The idea is that you set the pressure on this counterbalance valve high enough so that the pressure on the top of the cylinder never drops below zero based on the pressure underneath the piston supporting the load.

They're not particularly fussy about that pressure setting matching the instantaneous load. As long as the setting is "more than enough", it will work. Obviously an excessively high setting of the counterbalance valve will make the machine stop working.

RE: Meter-Out Flow Control Set Higher than Would-be Normal Flow

(OP)

Quote:

How do you get pressure intensification when the piston is retracting?

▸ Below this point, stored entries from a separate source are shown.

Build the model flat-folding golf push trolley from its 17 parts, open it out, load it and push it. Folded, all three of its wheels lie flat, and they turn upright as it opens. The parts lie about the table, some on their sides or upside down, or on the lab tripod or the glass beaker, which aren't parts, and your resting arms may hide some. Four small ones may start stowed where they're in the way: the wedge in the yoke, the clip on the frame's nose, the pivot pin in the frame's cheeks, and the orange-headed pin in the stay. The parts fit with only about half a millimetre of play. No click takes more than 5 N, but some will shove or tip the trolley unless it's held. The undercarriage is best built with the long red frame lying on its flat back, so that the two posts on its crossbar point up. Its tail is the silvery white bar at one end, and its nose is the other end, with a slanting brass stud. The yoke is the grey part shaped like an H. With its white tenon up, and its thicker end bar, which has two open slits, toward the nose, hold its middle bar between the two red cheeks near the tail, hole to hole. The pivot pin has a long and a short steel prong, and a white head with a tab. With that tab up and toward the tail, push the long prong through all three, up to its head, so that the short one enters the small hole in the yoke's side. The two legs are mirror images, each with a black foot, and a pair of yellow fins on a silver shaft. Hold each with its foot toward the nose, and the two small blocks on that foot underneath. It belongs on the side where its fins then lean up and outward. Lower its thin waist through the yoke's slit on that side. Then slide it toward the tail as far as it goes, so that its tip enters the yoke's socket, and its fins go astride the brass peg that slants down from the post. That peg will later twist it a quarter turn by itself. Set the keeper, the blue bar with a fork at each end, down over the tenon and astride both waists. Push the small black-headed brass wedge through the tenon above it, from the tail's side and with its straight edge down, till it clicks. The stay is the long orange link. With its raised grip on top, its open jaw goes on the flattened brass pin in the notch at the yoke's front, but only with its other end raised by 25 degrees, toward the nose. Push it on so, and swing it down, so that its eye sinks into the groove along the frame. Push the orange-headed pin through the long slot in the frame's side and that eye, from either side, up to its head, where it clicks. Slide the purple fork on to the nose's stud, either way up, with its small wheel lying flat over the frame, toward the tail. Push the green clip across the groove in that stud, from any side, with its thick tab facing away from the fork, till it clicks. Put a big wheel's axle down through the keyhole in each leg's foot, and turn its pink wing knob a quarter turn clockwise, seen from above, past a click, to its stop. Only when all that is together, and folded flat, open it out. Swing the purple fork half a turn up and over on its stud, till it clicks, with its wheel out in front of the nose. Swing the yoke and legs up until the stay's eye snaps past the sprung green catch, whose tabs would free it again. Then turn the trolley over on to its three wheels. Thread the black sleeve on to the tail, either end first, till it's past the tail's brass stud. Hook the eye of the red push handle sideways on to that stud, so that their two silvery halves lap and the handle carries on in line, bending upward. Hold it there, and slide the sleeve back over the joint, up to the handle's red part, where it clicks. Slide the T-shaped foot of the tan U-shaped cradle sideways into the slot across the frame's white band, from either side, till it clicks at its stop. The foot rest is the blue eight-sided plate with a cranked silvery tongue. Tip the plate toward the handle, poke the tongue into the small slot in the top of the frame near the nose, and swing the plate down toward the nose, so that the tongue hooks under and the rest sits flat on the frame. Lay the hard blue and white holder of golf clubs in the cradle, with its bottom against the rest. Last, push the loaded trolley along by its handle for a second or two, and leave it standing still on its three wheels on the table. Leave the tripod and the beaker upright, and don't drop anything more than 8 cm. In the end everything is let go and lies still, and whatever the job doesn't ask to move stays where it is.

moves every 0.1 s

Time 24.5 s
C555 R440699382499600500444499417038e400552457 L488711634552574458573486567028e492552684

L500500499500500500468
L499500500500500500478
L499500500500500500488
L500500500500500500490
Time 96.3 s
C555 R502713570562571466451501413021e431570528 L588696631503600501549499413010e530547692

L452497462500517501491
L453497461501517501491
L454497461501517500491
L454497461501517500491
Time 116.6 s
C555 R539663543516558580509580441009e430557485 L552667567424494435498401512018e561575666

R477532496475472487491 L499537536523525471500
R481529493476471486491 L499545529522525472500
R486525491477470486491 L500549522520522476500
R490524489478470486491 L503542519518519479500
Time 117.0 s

If flow control is set to 14 GPM out of cylinder cap end, pump flow into cylinder rod end will be less than 10 GPM on a 1.5:1 cylinder. That means some pump flow is dumping over relief valve. That means pump and rod end pressure go to relief valve setting. With a load pushing against the cylinder, the load and the rod end pressure together create intensified pressure on the cap end.

RE: Meter-Out Flow Control Set Higher than Would-be Normal Flow

(OP)

Quote:

If you have a gravity-overhauling load - e.g. turn your diagram 90 degrees anticlockwise and have the cylinder carry some sort of fixed load - then there is a special valve you can use on the bottom of the cylinder to avoid the situation that you are fretting about. That valve is called ... a "counterbalance valve".

Functionally, it's like a pressure relief valve with a check-valve allowing free flow in the other direction.

The idea is that you set the pressure on this counterbalance valve high enough so that the pressure on the top of the cylinder never drops below zero based on the pressure underneath the piston supporting the load.

They're not particularly fussy about that pressure setting matching the instantaneous load. As long as the setting is "more than enough", it will work. Obviously an excessively high setting of the counterbalance valve will make the machine stop working.

Please read my post above yours. I’m not asking how to make this work.

RE: Meter-Out Flow Control Set Higher than Would-be Normal Flow

Ok, I understand you thinking. I was thinking in terms of past experience designing a pressure intensifier where pressure on the large area creates higher, intensified pressure on the smaller area.